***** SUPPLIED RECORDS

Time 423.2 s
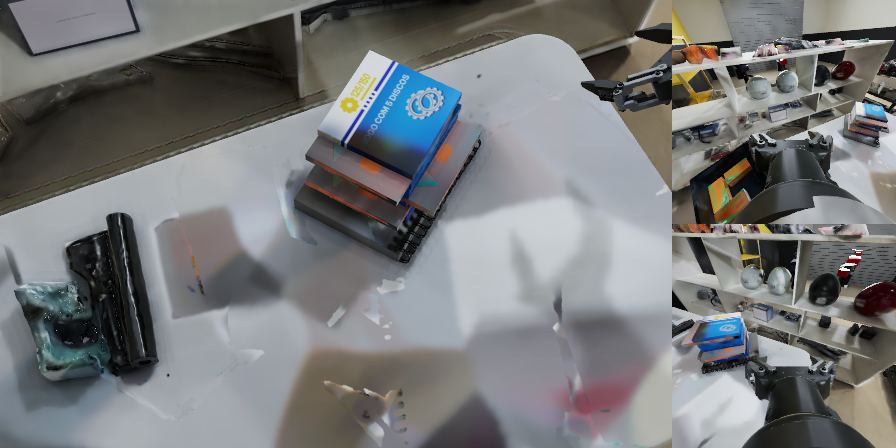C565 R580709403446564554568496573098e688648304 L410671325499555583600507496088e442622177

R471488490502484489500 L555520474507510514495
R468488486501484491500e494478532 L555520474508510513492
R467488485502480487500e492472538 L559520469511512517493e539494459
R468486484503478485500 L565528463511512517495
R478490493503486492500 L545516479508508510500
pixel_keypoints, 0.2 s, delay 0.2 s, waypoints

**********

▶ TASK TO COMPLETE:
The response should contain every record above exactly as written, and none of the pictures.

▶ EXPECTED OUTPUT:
Time 423.2 s
C565 R580709403446564554568496573098e688648304 L410671325499555583600507496088e442622177

R471488490502484489500 L555520474507510514495
R468488486501484491500e494478532 L555520474508510513492
R467488485502480487500e492472538 L559520469511512517493e539494459
R468486484503478485500 L565528463511512517495
R478490493503486492500 L545516479508508510500
pixel_keypoints, 0.2 s, delay 0.2 s, waypoints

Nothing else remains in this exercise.